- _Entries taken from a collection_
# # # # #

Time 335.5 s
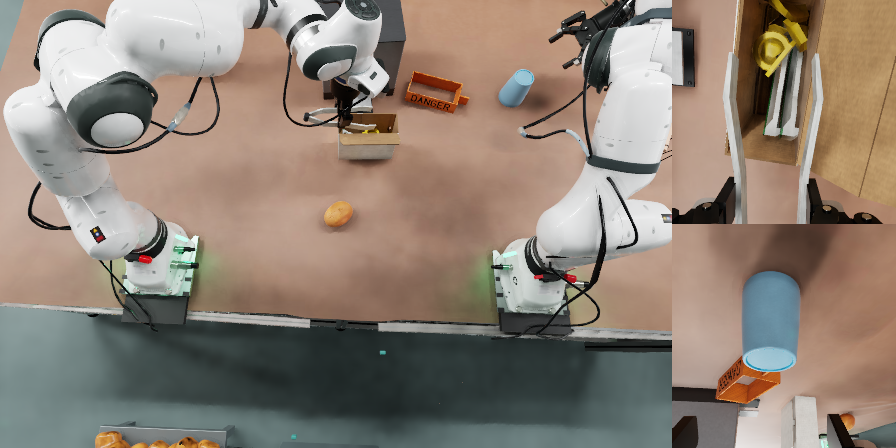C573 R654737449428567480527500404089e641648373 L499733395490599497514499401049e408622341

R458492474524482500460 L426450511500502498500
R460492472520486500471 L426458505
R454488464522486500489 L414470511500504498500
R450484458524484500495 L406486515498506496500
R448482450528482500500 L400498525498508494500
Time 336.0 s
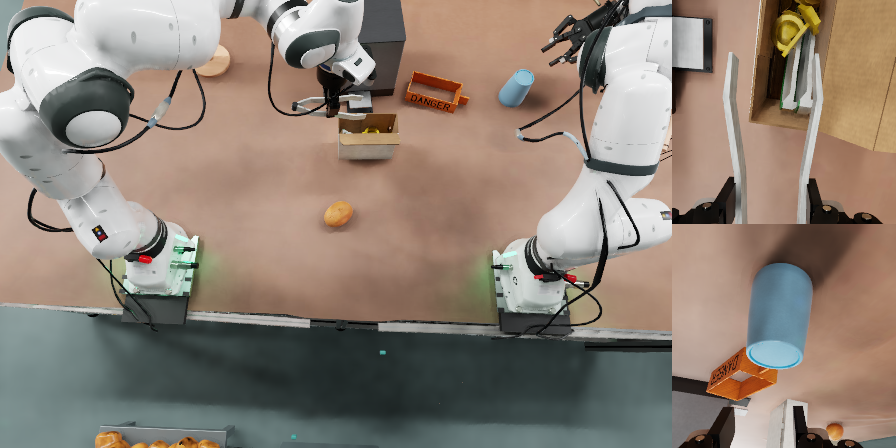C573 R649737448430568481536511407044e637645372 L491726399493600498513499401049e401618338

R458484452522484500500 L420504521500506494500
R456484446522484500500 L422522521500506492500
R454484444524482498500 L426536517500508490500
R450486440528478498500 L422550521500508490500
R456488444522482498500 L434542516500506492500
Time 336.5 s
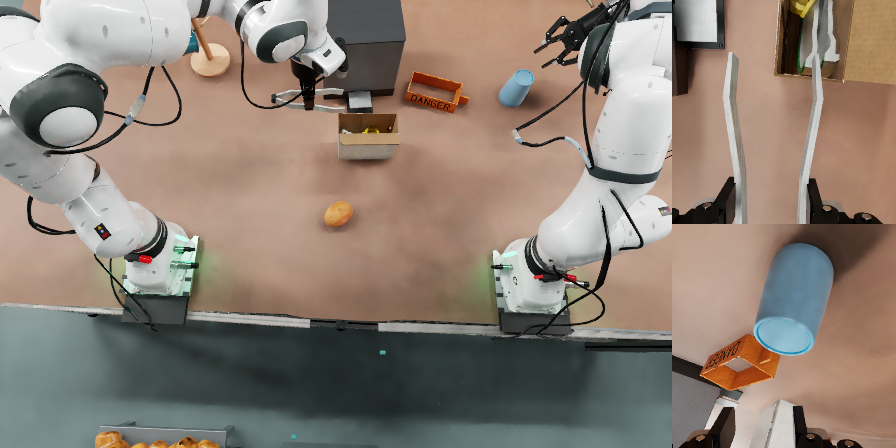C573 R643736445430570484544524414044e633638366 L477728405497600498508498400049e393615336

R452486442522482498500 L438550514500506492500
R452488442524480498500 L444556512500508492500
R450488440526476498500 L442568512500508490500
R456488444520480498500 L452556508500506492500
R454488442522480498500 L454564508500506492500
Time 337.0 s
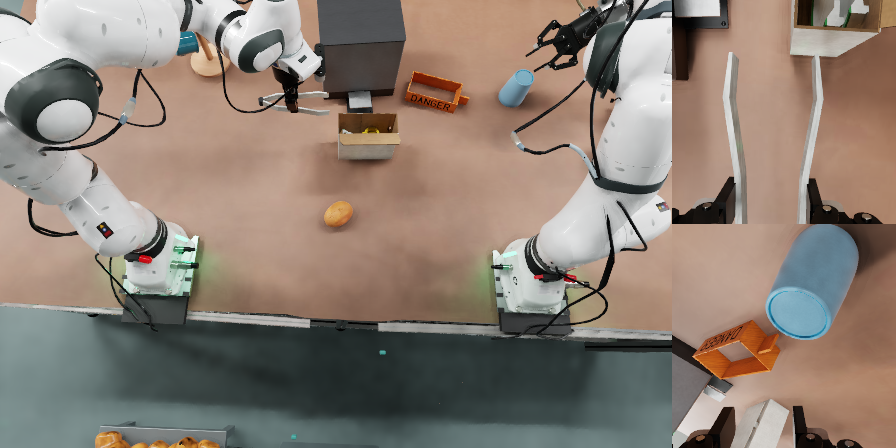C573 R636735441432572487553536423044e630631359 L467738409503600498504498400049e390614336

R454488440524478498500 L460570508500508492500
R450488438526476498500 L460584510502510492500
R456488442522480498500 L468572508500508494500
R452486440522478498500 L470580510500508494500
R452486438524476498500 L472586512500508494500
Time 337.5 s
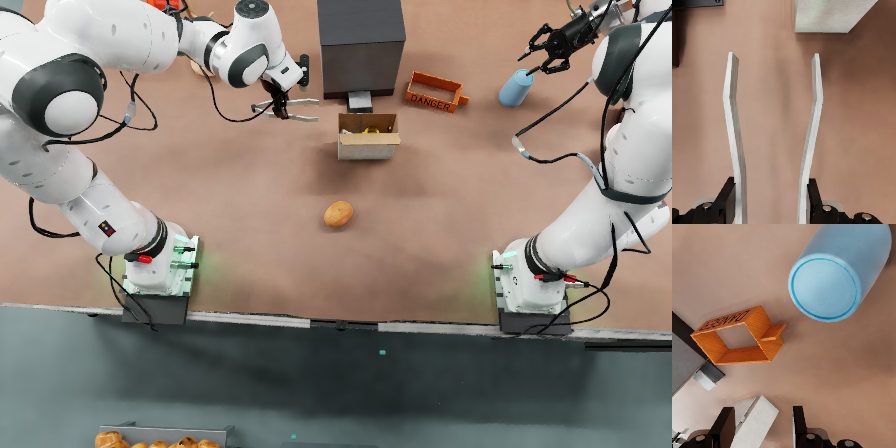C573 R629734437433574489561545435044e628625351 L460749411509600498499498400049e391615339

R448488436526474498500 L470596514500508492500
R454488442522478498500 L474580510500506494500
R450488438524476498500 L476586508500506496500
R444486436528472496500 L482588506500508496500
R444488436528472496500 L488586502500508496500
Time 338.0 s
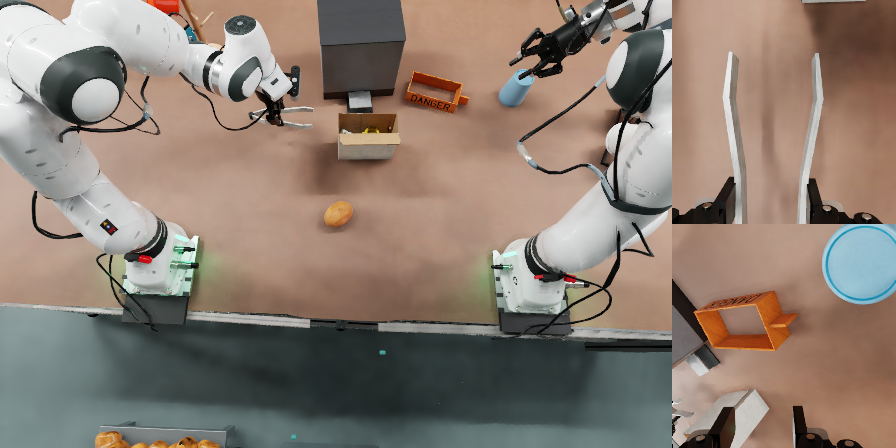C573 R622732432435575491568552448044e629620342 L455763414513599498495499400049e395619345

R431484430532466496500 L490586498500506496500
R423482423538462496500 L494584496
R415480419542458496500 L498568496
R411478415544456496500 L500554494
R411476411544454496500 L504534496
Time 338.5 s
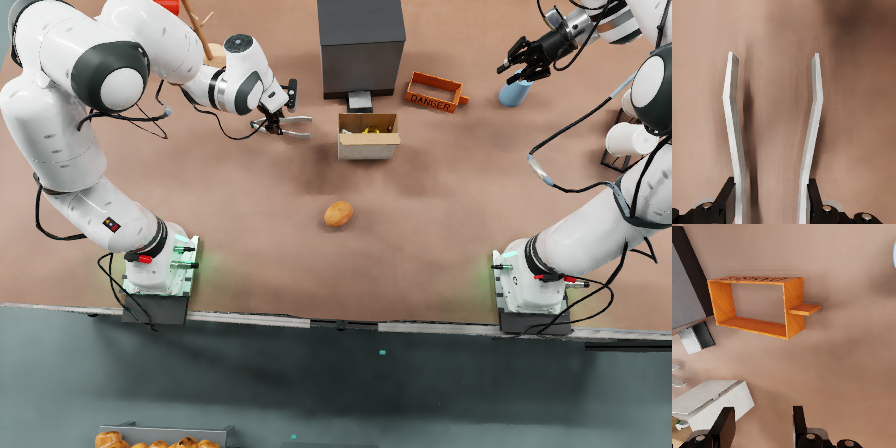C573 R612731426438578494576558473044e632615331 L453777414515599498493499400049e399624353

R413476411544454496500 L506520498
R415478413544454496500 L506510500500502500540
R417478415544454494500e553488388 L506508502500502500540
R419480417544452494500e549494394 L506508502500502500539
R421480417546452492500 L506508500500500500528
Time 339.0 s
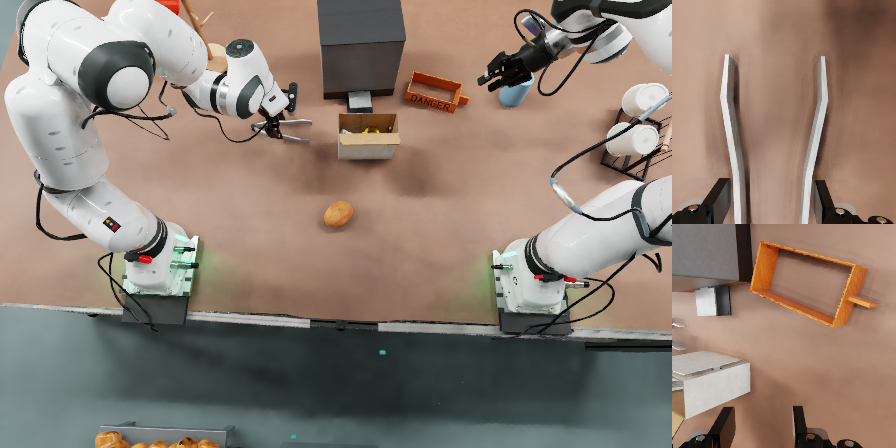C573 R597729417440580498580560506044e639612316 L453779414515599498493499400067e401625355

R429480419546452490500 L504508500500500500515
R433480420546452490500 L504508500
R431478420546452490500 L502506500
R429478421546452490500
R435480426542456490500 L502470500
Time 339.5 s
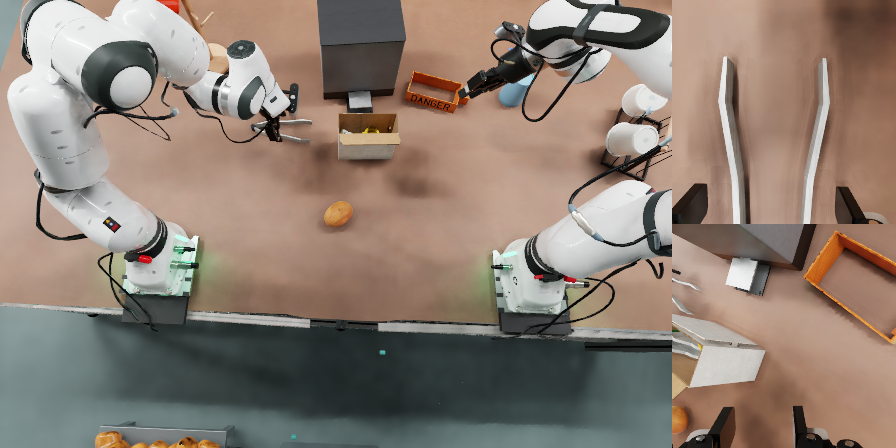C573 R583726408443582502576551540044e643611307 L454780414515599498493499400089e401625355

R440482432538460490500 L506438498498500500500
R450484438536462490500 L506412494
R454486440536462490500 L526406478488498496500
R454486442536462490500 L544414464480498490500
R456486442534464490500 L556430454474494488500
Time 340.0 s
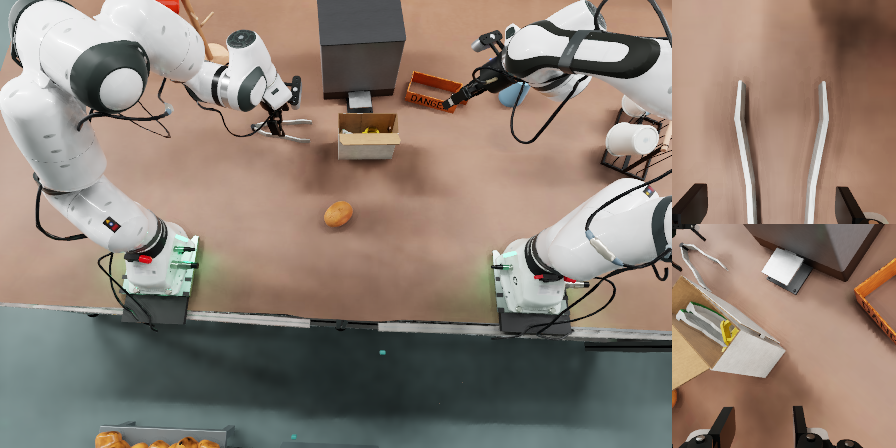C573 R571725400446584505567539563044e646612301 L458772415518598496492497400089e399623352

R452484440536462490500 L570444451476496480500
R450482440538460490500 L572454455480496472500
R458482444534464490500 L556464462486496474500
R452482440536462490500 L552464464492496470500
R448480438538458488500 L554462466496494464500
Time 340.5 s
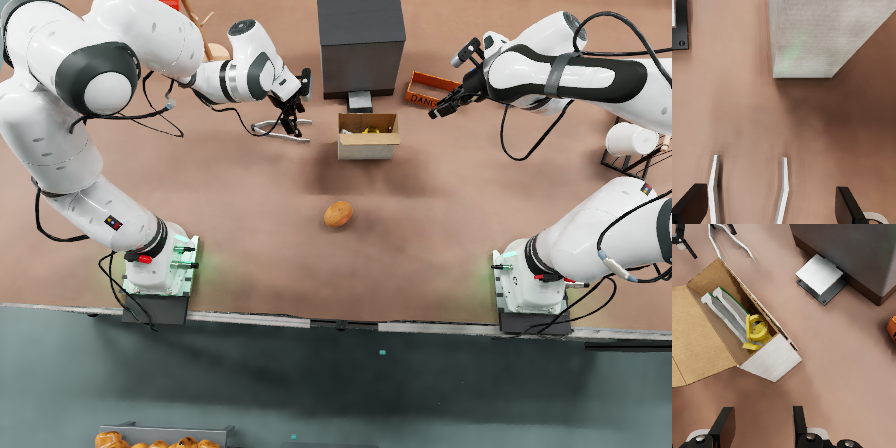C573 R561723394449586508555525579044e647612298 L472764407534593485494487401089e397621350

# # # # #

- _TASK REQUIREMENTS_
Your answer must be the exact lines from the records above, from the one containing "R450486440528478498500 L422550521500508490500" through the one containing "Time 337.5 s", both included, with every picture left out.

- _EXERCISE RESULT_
R450486440528478498500 L422550521500508490500
R456488444522482498500 L434542516500506492500
Time 336.5 s
C573 R643736445430570484544524414044e633638366 L477728405497600498508498400049e393615336

R452486442522482498500 L438550514500506492500
R452488442524480498500 L444556512500508492500
R450488440526476498500 L442568512500508490500
R456488444520480498500 L452556508500506492500
R454488442522480498500 L454564508500506492500
Time 337.0 s
C573 R636735441432572487553536423044e630631359 L467738409503600498504498400049e390614336

R454488440524478498500 L460570508500508492500
R450488438526476498500 L460584510502510492500
R456488442522480498500 L468572508500508494500
R452486440522478498500 L470580510500508494500
R452486438524476498500 L472586512500508494500
Time 337.5 s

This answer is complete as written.